Tool descriptions should describe what the tool does and what its parameters mean, not write a paragraph about each one. Compare:

{
  "description": "This tool allows you to look up information about a specific order by its unique identifier. You should use this tool whenever a customer asks about the status of their order, shipping information, or the items they purchased.",
  "name": "order_lookup"
}

versus:

{
  "description": "Returns order status, shipping info, and line items for a given order_id.",
  "name": "order_lookup"
}

The second version is more useful to the model and uses fewer tokens.

Prompt Caching

If your system prompt is stable across requests, prompt caching eliminates most of the repeated input token cost.

Anthropic

Mark the end of your system prompt with a cache control breakpoint.
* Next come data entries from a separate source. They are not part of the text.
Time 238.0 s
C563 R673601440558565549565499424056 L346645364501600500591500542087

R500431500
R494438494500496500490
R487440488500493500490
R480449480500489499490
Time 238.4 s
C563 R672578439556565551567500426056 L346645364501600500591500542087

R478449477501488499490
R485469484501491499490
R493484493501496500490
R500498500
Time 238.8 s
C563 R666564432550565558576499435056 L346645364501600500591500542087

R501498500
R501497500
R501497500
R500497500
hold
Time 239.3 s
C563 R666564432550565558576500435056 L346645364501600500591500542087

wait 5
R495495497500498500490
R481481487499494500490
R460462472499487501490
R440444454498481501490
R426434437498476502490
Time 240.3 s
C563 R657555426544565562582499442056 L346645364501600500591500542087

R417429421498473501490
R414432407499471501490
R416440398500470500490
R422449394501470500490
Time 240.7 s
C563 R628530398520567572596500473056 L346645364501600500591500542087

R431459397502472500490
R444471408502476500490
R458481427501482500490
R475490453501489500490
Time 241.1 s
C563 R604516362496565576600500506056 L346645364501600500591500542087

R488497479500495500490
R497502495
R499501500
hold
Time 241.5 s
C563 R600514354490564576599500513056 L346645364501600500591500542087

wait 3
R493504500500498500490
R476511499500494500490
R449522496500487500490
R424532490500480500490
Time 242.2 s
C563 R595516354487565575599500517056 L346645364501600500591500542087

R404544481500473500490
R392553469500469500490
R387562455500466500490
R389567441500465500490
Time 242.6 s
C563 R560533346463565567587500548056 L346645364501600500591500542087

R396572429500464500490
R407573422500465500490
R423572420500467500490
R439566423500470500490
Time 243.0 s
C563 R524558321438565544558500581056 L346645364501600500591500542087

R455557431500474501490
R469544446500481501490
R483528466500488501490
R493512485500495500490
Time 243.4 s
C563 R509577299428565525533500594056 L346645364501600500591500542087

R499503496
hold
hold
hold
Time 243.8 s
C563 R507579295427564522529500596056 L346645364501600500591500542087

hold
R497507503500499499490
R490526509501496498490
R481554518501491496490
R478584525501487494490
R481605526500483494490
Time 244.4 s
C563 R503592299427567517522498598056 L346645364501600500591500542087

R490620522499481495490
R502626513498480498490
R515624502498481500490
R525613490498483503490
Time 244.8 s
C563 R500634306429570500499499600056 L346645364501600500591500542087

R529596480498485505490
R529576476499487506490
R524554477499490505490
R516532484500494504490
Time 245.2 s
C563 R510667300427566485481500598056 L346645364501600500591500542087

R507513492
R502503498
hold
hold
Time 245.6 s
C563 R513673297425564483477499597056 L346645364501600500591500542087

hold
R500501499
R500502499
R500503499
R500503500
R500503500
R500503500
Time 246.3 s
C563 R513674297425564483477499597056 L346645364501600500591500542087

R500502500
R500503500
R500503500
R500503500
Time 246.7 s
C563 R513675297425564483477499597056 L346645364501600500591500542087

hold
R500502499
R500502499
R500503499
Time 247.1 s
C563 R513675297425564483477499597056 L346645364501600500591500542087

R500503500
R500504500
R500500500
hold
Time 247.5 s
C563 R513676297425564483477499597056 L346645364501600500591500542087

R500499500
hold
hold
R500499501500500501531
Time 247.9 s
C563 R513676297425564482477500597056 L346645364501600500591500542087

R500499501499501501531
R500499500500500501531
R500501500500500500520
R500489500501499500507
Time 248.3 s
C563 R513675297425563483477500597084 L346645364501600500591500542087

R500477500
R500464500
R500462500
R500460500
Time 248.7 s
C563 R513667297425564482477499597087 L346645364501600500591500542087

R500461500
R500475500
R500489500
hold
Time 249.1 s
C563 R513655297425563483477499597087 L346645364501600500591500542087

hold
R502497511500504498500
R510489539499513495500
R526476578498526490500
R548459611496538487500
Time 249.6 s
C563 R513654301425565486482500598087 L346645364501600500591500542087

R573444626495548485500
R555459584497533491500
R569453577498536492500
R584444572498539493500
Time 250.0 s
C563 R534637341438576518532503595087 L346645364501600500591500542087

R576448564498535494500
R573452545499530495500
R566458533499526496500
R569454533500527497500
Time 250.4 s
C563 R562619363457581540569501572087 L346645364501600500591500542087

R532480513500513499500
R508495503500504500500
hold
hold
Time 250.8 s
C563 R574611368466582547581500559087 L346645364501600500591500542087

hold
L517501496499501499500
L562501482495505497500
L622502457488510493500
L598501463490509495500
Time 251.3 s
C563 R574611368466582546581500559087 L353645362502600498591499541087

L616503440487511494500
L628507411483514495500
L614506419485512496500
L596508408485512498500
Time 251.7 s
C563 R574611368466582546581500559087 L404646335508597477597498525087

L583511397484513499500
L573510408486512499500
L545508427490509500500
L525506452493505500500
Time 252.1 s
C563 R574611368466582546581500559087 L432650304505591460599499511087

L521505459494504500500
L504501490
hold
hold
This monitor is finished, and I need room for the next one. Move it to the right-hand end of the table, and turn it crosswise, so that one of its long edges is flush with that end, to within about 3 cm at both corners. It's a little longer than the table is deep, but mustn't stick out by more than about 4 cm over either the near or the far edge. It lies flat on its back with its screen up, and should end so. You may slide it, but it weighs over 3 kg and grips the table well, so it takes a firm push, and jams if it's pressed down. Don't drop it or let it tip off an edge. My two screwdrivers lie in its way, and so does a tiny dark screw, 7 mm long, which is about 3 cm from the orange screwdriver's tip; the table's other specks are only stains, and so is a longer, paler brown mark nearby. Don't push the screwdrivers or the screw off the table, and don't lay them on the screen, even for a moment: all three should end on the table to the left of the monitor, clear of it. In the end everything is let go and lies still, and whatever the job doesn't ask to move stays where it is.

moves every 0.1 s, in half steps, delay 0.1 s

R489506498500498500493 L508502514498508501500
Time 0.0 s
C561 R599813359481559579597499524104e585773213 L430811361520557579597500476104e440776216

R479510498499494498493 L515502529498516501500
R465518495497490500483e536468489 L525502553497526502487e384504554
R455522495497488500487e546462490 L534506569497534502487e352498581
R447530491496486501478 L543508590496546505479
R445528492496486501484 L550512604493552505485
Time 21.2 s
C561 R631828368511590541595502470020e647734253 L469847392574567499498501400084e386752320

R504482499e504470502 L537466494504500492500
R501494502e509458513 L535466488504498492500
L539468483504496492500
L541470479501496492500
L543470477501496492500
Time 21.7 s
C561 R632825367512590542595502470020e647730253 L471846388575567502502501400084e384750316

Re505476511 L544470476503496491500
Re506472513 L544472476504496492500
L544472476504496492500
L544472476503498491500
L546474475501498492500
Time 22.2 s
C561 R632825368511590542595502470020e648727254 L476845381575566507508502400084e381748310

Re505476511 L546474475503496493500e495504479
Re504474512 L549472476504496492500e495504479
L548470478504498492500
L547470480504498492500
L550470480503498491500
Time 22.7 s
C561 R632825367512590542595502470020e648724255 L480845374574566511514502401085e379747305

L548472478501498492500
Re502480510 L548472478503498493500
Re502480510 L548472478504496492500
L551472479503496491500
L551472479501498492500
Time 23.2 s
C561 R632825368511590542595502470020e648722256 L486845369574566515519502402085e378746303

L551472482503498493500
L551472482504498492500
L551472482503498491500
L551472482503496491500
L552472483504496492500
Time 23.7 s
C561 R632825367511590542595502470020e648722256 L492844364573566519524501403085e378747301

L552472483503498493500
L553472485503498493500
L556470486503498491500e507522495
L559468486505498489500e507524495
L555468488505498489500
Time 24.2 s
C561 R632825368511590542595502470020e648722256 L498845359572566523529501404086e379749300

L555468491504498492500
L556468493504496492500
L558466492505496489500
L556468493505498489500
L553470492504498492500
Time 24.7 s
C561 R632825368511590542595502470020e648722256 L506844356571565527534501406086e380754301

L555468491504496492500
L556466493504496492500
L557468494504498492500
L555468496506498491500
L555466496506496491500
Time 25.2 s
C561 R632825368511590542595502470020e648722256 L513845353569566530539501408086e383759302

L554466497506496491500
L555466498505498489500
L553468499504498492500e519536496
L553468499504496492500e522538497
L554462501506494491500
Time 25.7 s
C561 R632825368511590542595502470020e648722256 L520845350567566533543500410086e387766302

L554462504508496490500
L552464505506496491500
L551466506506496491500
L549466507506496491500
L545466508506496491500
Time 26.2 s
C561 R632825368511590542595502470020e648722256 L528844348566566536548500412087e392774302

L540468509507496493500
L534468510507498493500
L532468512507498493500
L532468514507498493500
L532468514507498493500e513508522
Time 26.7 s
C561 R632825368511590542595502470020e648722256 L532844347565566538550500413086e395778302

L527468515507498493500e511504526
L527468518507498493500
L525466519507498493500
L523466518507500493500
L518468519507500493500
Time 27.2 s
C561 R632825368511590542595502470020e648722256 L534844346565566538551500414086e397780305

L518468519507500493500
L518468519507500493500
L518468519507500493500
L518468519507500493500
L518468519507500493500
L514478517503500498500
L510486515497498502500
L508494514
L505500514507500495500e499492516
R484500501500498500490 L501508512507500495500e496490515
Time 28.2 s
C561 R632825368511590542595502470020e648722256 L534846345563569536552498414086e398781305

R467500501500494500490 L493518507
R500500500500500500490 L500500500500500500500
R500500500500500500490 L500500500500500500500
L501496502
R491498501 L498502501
Subsequent requests with the same prefix are served from cache at 10% of the normal input price for cache reads (cache write is 25% more expensive than normal input, amortized over subsequent reads).

system_prompt = [
  {
    "type": "text",
    "text": "You are a helpful customer support agent...",
    "cache_control": {"type": "ephemeral"}
  }
]

Cache entries last 5 minutes with automatic refresh on use.

OpenAI

OpenAI applies prompt caching automatically for prompts over 1024 tokens. Cached token reads are billed at 50% of normal input price. You do not need to opt in, but you do need a stable prefix. Varying the system prompt between requests defeats the cache.

When caching matters

At $3 per million input tokens (GPT-4o pricing), a 1000 token system prompt costs $0.003 per request. At 1 million requests per day, that is $3000 per day, or $90,000 per month. With 50% caching, that drops to $1500 per day. The savings scale directly with request volume and system prompt length.